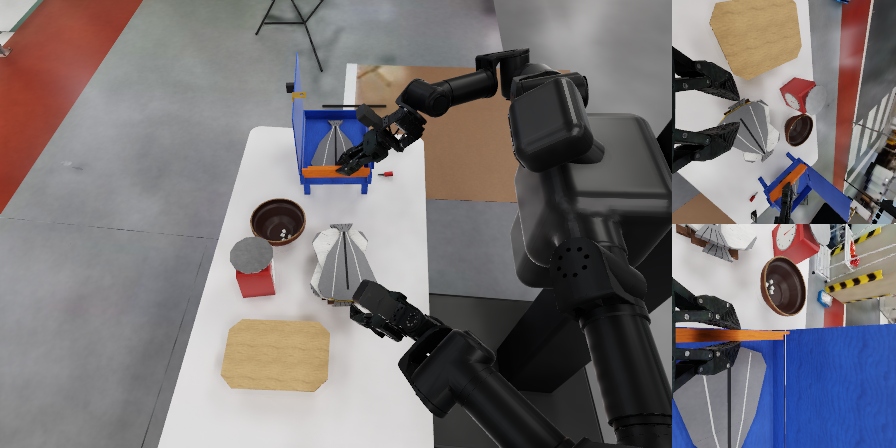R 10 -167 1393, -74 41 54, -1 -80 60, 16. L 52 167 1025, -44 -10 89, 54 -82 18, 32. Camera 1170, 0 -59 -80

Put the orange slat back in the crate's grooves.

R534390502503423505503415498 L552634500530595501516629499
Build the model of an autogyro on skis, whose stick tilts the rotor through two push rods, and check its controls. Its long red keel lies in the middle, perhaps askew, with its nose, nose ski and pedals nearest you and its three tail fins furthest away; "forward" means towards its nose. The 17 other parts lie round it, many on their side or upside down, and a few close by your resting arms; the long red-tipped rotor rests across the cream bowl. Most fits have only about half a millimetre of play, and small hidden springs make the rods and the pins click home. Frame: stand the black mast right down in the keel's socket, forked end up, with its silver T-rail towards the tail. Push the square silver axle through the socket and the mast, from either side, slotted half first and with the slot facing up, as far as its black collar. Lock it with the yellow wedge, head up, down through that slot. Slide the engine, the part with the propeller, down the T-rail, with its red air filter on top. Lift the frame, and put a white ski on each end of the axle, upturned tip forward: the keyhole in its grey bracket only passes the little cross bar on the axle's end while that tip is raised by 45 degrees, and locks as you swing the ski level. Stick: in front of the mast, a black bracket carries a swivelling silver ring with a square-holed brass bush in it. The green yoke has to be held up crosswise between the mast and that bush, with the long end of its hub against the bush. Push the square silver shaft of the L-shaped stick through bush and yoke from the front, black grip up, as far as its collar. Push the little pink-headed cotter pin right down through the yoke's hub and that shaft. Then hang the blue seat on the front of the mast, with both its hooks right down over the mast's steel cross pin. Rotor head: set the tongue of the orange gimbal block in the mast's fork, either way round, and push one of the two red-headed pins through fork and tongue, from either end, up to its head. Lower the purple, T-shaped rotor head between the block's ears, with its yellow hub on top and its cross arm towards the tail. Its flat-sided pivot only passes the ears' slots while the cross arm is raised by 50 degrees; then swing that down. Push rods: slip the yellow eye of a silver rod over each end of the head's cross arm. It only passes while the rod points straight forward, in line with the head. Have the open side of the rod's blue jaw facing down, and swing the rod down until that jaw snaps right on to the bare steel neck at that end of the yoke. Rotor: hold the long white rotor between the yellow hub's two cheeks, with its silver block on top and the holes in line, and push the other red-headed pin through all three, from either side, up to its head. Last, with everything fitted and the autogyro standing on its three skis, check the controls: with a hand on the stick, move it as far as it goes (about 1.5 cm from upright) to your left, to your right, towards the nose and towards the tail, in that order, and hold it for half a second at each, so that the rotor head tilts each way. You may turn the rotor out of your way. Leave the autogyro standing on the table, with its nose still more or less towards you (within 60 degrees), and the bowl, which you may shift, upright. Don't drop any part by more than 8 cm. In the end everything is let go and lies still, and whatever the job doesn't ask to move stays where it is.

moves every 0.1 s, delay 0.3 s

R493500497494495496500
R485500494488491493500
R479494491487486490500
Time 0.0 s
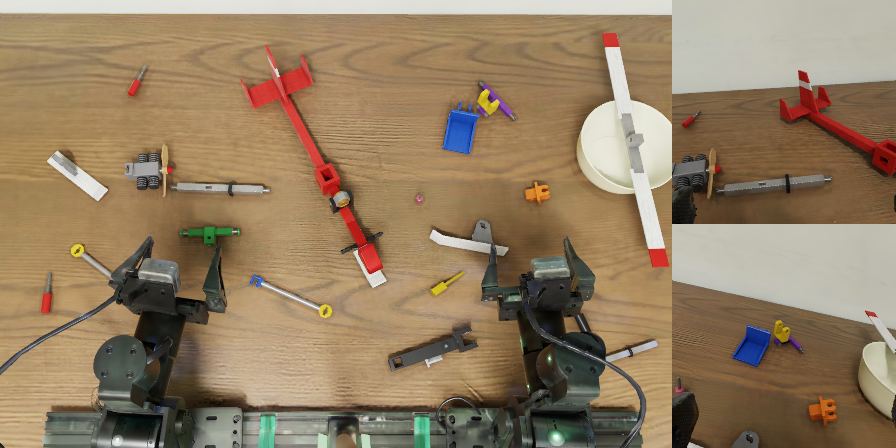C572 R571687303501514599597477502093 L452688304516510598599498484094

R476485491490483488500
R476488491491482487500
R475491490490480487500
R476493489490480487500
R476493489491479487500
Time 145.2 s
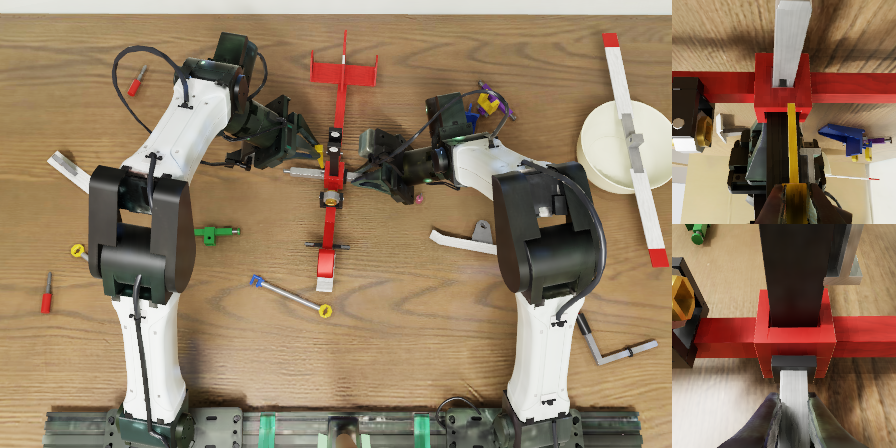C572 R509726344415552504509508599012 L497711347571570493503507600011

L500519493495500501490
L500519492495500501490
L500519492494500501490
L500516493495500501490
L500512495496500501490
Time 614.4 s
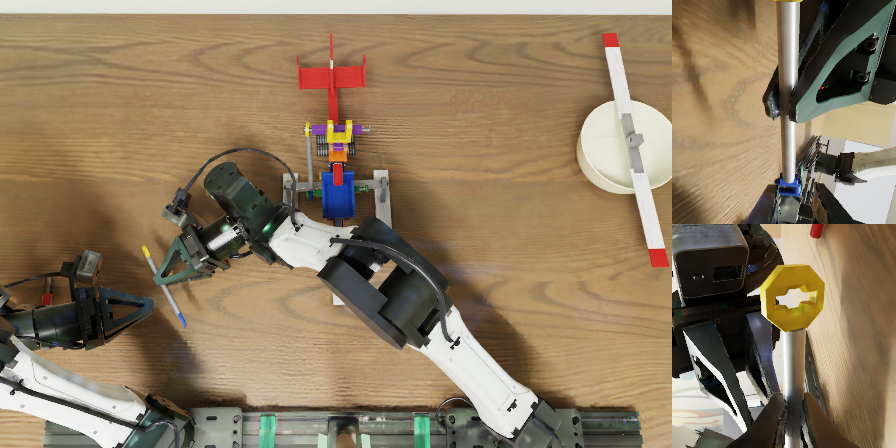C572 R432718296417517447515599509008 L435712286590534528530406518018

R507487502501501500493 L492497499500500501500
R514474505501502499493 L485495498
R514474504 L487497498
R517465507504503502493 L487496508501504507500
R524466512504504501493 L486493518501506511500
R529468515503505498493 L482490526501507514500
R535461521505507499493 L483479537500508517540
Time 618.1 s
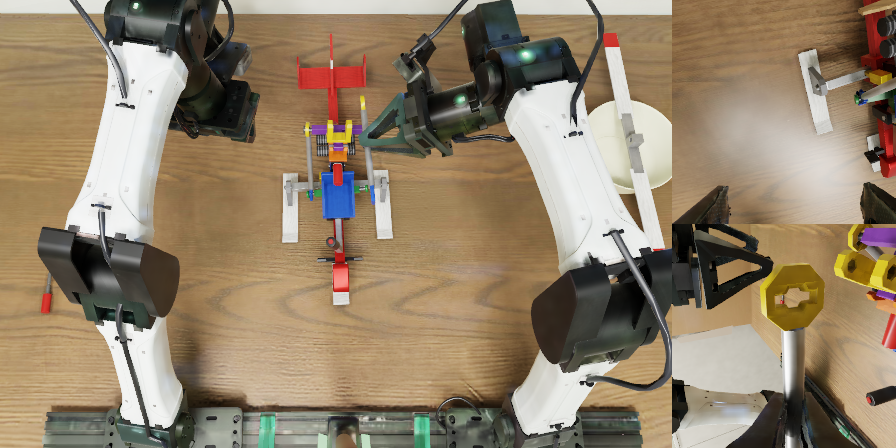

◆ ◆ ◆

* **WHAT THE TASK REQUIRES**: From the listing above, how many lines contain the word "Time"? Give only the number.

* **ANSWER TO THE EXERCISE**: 4